De vraag of aan het bewijsminimum van artikel 342 Sv tweede lid is voldaan laat zich niet in algemene zin beantwoorden. De vraag of er voldoende steunbewijs is indien de bewezenverklaring zwaar leunt op de verklaring van één getuige, zoals vaak het geval is bij zedenzaken, is afhankelijk van de omstandigheden van het concrete geval. Wel zijn daarvoor in de jurisprudentie enige regels geformuleerd. Zo moet het steunbewijs “voldoende steun” geven aan de verklaring van die getuige, dat wil zeggen dat het steunbewijs op relevante wijze in verband dient te staan met de inhoud van de verklaring van die getuige. Steunbewijs mag in beginsel niet enkel afkomstig zijn van dezelfde bron in die zin dat als steunbewijs zou kunnen worden gebruikt de verklaring van een ander aan wie de getuige heeft verteld wat haar of hem is overkomen. Enkel een de auditu verklaring levert op zichzelf niet voldoende steunbewijs op. Wel kunnen bepaalde waarnemingen of vaststellingen die niet van de getuige afkomstig zijn voldoende steunbewijs opleveren.
In de onderhavige zaak heeft [slachtoffer] belastend over het misbruik door verdachte in de woning van haar moeder verklaard. Ze heeft verder onder andere verklaard dat verdachte soms een string van haar moeder droeg en dat hij geen schaamhaar had.

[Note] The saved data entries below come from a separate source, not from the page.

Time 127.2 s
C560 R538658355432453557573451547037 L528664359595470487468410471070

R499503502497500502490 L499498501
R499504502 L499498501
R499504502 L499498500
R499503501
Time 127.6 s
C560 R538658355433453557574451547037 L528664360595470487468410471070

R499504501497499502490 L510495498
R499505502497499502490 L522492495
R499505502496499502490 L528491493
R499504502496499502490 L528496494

Haar verklaring wordt op deze onderdelen bevestigd door de verklaring van de moeder van [slachtoffer] dat verdachte in de betreffende periode bij haar en [slachtoffer] in de woning verbleef en derhalve gelegenheid heeft gehad het seksueel misbruik in de woning te plegen en door de verklaring van de moeder van [slachtoffer] dat verdachte soms dameslingerie droeg. Ook wordt de verklaring van [slachtoffer] bevestigd door de verklaring van verdachte ter terechtzitting dat hij wel eens dameslingerie heeft gedragen en dat hij zijn schaamstreek scheert. Tot slot wordt de verklaring van [slachtoffer] dat verdachte wel eens dameslingerie droeg bevestigd door sms-jes op de gsm van verdachte waarin hij aangeeft vrouwenlingerie te dragen en door het aantreffen van foto’s van een man in dameslingerie op die gsm.
De rechtbank is van oordeel dat voormelde waarnemingen en vaststellingen, die niet van [slachtoffer] afkomstig zijn, steunbewijs opleveren en dat dit steunbewijs gevoegd bij de verklaringen van [slachtoffer] voldoende is om de twee ten laste gelegde feiten wettig en overtuigend bewezen te achten.
De verklaringen van [slachtoffer] en voormelde verklaringen en bevindingen die niet van aangeefster afkomstig zijn - welke verklaringen en bevindingen zijn uitgewerkt in de hierna vermelde bewijsmiddelen - in onderling verband en samenhang bezien, maken dat de rechtbank tot het oordeel komt dat wettig en overtuigend bewezen kan worden dat verdachte de onder 1 en 2 ten laste gelegde feiten heeft gepleegd.”
3.5.
Het middel bevat de klacht dat het hof het bewezenverklaarde in strijd met het bepaalde in art. 342, tweede lid, Sv heeft ontleend aan de enkele verklaring van het betreffende slachtoffer. Daartoe wordt aangevoerd dat het door de rechtbank gebezigde steunbewijs en haar bewijsoverweging, waarmee het hof zich verenigt, onvoldoende is om tot een bewezenverklaring te komen van beide ten laste gelegde feiten. Uit het steunbewijs kan immers slechts blijken dat de aangeefster de verdachte mogelijk (gedeeltelijk) naakt en/of in zijn ondergoed heeft gezien, maar dit zou onvoldoende steun bieden voor de aan de verdachte tenlastegelegde feiten, aldus het middel.
3.6.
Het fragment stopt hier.